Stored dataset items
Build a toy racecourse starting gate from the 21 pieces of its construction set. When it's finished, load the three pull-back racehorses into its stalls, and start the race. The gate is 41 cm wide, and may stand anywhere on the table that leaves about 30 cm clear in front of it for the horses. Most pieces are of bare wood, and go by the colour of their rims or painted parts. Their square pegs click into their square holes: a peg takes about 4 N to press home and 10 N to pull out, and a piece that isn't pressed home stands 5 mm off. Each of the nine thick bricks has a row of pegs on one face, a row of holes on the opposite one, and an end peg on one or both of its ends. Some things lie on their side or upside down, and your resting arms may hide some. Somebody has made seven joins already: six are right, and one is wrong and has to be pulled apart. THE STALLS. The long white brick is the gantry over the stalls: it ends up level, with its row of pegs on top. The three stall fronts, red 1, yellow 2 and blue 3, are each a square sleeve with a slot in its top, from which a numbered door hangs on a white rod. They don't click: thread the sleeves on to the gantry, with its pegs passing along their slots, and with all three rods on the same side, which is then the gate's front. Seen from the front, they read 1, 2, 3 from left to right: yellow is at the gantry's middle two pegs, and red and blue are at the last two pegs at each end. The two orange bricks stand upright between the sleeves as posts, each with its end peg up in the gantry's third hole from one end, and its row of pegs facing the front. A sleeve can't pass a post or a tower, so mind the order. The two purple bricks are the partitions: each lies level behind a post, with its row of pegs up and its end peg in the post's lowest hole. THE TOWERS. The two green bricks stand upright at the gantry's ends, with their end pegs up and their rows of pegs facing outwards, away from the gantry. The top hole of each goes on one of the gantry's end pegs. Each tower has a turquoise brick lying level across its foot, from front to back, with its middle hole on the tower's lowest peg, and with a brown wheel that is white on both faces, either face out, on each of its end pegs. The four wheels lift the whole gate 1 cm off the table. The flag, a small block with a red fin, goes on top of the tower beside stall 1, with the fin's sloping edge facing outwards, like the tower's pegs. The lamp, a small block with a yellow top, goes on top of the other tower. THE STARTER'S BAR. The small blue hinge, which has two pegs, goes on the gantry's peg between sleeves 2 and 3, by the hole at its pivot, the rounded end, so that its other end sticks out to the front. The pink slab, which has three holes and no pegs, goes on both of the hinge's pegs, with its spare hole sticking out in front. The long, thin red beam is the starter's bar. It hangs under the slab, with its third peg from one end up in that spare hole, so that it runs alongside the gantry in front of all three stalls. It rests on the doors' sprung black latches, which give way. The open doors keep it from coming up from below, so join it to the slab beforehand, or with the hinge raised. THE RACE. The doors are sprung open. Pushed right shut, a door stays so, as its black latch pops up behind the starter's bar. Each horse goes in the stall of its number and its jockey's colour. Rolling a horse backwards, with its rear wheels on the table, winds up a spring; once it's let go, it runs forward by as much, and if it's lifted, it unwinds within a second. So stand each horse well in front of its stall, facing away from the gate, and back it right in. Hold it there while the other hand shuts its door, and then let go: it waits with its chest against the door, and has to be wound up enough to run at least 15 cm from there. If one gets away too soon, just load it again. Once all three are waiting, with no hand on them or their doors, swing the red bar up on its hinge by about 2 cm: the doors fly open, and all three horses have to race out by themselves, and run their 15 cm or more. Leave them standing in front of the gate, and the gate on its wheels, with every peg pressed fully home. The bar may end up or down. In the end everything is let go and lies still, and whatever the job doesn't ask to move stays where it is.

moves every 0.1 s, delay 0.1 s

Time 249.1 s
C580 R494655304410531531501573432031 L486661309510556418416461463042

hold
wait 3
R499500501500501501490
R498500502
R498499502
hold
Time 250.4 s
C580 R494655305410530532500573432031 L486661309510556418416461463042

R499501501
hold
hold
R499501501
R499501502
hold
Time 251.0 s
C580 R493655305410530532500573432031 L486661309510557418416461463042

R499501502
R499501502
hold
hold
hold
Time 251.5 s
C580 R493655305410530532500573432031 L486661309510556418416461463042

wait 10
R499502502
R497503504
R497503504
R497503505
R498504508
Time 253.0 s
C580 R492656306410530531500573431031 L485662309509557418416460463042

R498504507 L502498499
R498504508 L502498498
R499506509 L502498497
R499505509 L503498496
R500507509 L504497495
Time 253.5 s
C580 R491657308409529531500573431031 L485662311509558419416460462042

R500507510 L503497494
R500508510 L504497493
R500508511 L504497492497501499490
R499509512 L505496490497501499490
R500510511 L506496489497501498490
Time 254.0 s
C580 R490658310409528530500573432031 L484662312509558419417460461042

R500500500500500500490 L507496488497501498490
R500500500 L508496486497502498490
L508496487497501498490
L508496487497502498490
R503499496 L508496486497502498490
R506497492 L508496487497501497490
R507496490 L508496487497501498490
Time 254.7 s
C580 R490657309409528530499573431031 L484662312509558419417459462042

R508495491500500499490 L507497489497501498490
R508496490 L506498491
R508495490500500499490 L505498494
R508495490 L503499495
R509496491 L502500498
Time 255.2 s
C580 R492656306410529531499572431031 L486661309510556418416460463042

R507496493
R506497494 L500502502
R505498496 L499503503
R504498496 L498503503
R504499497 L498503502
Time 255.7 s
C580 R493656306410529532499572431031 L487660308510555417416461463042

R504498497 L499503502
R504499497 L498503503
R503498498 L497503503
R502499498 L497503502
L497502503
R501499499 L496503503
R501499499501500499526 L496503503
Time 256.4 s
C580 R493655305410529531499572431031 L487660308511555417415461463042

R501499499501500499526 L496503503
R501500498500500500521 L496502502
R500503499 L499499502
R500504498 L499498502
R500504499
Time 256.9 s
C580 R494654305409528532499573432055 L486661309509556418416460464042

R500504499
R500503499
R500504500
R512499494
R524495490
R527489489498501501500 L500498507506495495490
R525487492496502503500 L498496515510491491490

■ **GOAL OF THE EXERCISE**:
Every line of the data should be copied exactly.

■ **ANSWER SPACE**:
Build a toy racecourse starting gate from the 21 pieces of its construction set. When it's finished, load the three pull-back racehorses into its stalls, and start the race. The gate is 41 cm wide, and may stand anywhere on the table that leaves about 30 cm clear in front of it for the horses. Most pieces are of bare wood, and go by the colour of their rims or painted parts. Their square pegs click into their square holes: a peg takes about 4 N to press home and 10 N to pull out, and a piece that isn't pressed home stands 5 mm off. Each of the nine thick bricks has a row of pegs on one face, a row of holes on the opposite one, and an end peg on one or both of its ends. Some things lie on their side or upside down, and your resting arms may hide some. Somebody has made seven joins already: six are right, and one is wrong and has to be pulled apart. THE STALLS. The long white brick is the gantry over the stalls: it ends up level, with its row of pegs on top. The three stall fronts, red 1, yellow 2 and blue 3, are each a square sleeve with a slot in its top, from which a numbered door hangs on a white rod. They don't click: thread the sleeves on to the gantry, with its pegs passing along their slots, and with all three rods on the same side, which is then the gate's front. Seen from the front, they read 1, 2, 3 from left to right: yellow is at the gantry's middle two pegs, and red and blue are at the last two pegs at each end. The two orange bricks stand upright between the sleeves as posts, each with its end peg up in the gantry's third hole from one end, and its row of pegs facing the front. A sleeve can't pass a post or a tower, so mind the order. The two purple bricks are the partitions: each lies level behind a post, with its row of pegs up and its end peg in the post's lowest hole. THE TOWERS. The two green bricks stand upright at the gantry's ends, with their end pegs up and their rows of pegs facing outwards, away from the gantry. The top hole of each goes on one of the gantry's end pegs. Each tower has a turquoise brick lying level across its foot, from front to back, with its middle hole on the tower's lowest peg, and with a brown wheel that is white on both faces, either face out, on each of its end pegs. The four wheels lift the whole gate 1 cm off the table. The flag, a small block with a red fin, goes on top of the tower beside stall 1, with the fin's sloping edge facing outwards, like the tower's pegs. The lamp, a small block with a yellow top, goes on top of the other tower. THE STARTER'S BAR. The small blue hinge, which has two pegs, goes on the gantry's peg between sleeves 2 and 3, by the hole at its pivot, the rounded end, so that its other end sticks out to the front. The pink slab, which has three holes and no pegs, goes on both of the hinge's pegs, with its spare hole sticking out in front. The long, thin red beam is the starter's bar. It hangs under the slab, with its third peg from one end up in that spare hole, so that it runs alongside the gantry in front of all three stalls. It rests on the doors' sprung black latches, which give way. The open doors keep it from coming up from below, so join it to the slab beforehand, or with the hinge raised. THE RACE. The doors are sprung open. Pushed right shut, a door stays so, as its black latch pops up behind the starter's bar. Each horse goes in the stall of its number and its jockey's colour. Rolling a horse backwards, with its rear wheels on the table, winds up a spring; once it's let go, it runs forward by as much, and if it's lifted, it unwinds within a second. So stand each horse well in front of its stall, facing away from the gate, and back it right in. Hold it there while the other hand shuts its door, and then let go: it waits with its chest against the door, and has to be wound up enough to run at least 15 cm from there. If one gets away too soon, just load it again. Once all three are waiting, with no hand on them or their doors, swing the red bar up on its hinge by about 2 cm: the doors fly open, and all three horses have to race out by themselves, and run their 15 cm or more. Leave them standing in front of the gate, and the gate on its wheels, with every peg pressed fully home. The bar may end up or down. In the end everything is let go and lies still, and whatever the job doesn't ask to move stays where it is.

moves every 0.1 s, delay 0.1 s

Time 249.1 s
C580 R494655304410531531501573432031 L486661309510556418416461463042

hold
wait 3
R499500501500501501490
R498500502
R498499502
hold
Time 250.4 s
C580 R494655305410530532500573432031 L486661309510556418416461463042

R499501501
hold
hold
R499501501
R499501502
hold
Time 251.0 s
C580 R493655305410530532500573432031 L486661309510557418416461463042

R499501502
R499501502
hold
hold
hold
Time 251.5 s
C580 R493655305410530532500573432031 L486661309510556418416461463042

wait 10
R499502502
R497503504
R497503504
R497503505
R498504508
Time 253.0 s
C580 R492656306410530531500573431031 L485662309509557418416460463042

R498504507 L502498499
R498504508 L502498498
R499506509 L502498497
R499505509 L503498496
R500507509 L504497495
Time 253.5 s
C580 R491657308409529531500573431031 L485662311509558419416460462042

R500507510 L503497494
R500508510 L504497493
R500508511 L504497492497501499490
R499509512 L505496490497501499490
R500510511 L506496489497501498490
Time 254.0 s
C580 R490658310409528530500573432031 L484662312509558419417460461042

R500500500500500500490 L507496488497501498490
R500500500 L508496486497502498490
L508496487497501498490
L508496487497502498490
R503499496 L508496486497502498490
R506497492 L508496487497501497490
R507496490 L508496487497501498490
Time 254.7 s
C580 R490657309409528530499573431031 L484662312509558419417459462042

R508495491500500499490 L507497489497501498490
R508496490 L506498491
R508495490500500499490 L505498494
R508495490 L503499495
R509496491 L502500498
Time 255.2 s
C580 R492656306410529531499572431031 L486661309510556418416460463042

R507496493
R506497494 L500502502
R505498496 L499503503
R504498496 L498503503
R504499497 L498503502
Time 255.7 s
C580 R493656306410529532499572431031 L487660308510555417416461463042

R504498497 L499503502
R504499497 L498503503
R503498498 L497503503
R502499498 L497503502
L497502503
R501499499 L496503503
R501499499501500499526 L496503503
Time 256.4 s
C580 R493655305410529531499572431031 L487660308511555417415461463042

R501499499501500499526 L496503503
R501500498500500500521 L496502502
R500503499 L499499502
R500504498 L499498502
R500504499
Time 256.9 s
C580 R494654305409528532499573432055 L486661309509556418416460464042

R500504499
R500503499
R500504500
R512499494
R524495490
R527489489498501501500 L500498507506495495490
R525487492496502503500 L498496515510491491490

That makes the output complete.